In this chapter we cover a fundamental approach for comparing two variables: correlation. Calculating correlation is often an important part in the data analysis pipeline (Tip 1). Just like summary statistics, correlation can be relevant in both the inspecting and analyzing parts of the pipeline. Since correlation is about comparing things, it is critical for the interpretation of a correlation analysis that it is clear what is being compared.

We first introduce the concept of co-variance, from that we derive linear and non-linear correlation measures. We then briefly discuss statistical testing of correlation measures, and we finish with testing and interpreting a correlation analysis (and how to use correlation in building an argument).

6.1 Covariance

In Section 4.2.2 we introduced the concept of variance. By calculating the variance you can answer the following question: how much do individual observations differ from the mean? In this chapter we are interested in comparing two variables, and so we generalize the notion of variance to co-variance. By calculating the covariance you can answer the following question: if one variable variable varies by some amount, how much does my second variable co-vary? In other words: if one variable is high, is my other variable high as well? In a concrete example: do plants that have a large specific leaf area also have a high leaf nitrogen content?

The mathematical derivation for the covariance is relatively straightforward and directly builds on the definition of variance (Equation 6.1).

\[ Variance(X) = \frac{1}{N}\sum_{i=1}^{n}{(\mu-x_i)^2} \tag{6.1}\]

We start by writing the squared difference from the mean as explicit multiplication (Equation 6.2).

\[ Variance(X) = \frac{1}{N}\sum_{i=1}^{n}{(\mu-x_i)(\mu-x_i)} \tag{6.2}\]

Next we swap out one of the difference terms with the difference from the mean of another variable. Note that we use the respective means for the two variables: \(\mu_x\) and \(\mu_y\) (Equation 6.3)!

\[ Covariance(X, Y) = \frac{1}{N}\sum_{i=1}^{n}{(\mu_x-x_i)(\mu_y-y_i)} \tag{6.3}\]

The R language has a built-in function for computing the covariance:

# Do plant species with a high specific leaf area have a high leaf nitrogen content?
cov(corre_continuous$SLA, corre_continuous$leaf_N, use='complete.obs')
[1] 11.78539

Exercise 6.1 (Comparing variance and covariance) The formulas in Section 6.1 derive how covariance is a generalization of variance. In this assignment you will verify this empirically using R’s built-in var and cov functions. For a variable of your choice, compute the it’s variance, and the covariance of that variable with itself. Compare the outputs. How do you explain this? Hint: compare Equation 6.3 with Equation 6.2.

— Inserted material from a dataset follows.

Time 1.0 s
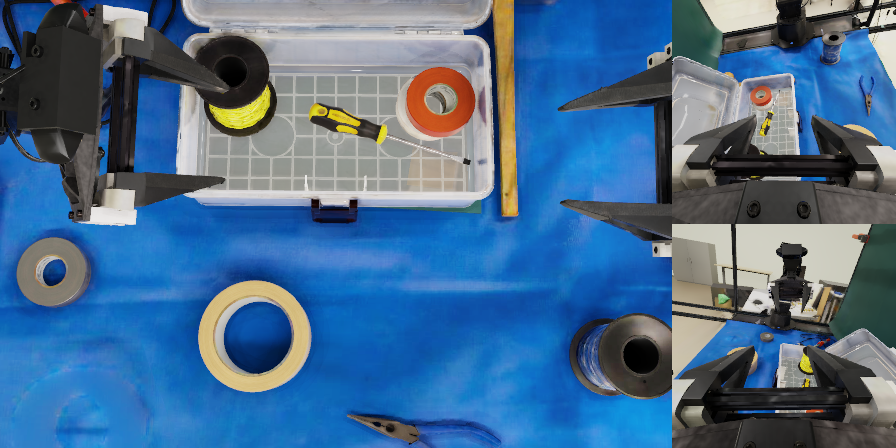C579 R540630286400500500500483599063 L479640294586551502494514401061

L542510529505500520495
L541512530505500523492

Exercise 6.2 (Interpreting the units of covariance) As discussed in Section 4.2.3, the units of variance are the square of the units of measurement. Verify how you can derive this from the mathematical formulation of the variance (Equation 6.1). Next, describe what the units of covariance are. How interpretable do you think the units of covariance are? Hint: identify what the units of the two separate elements of the product term inside the sum are, and compare those to the units of measurement.

6.2 Linear Pearson correlation

In Section 4.2.3 we discussed how the standard deviation solves a problem of the variance: it expresses the units in which we express variation in the same units as the mean and the original observations. Correlation solves a similar problem that occurs with the covariance, but in a slightly different way. In Exercise 6.2 you worked on the units of covariance, and from that is should become obvious that it is not straightforward to transform the units of covariance into the original units of measurement. In addition, the covariance can take on values in the range -inf to +inf. The pearson correlation coefficient solves some of these issues: it normalizes the covariance to be restricted to the range -1 to +1, and as a side-effect is a dimensionless quantity.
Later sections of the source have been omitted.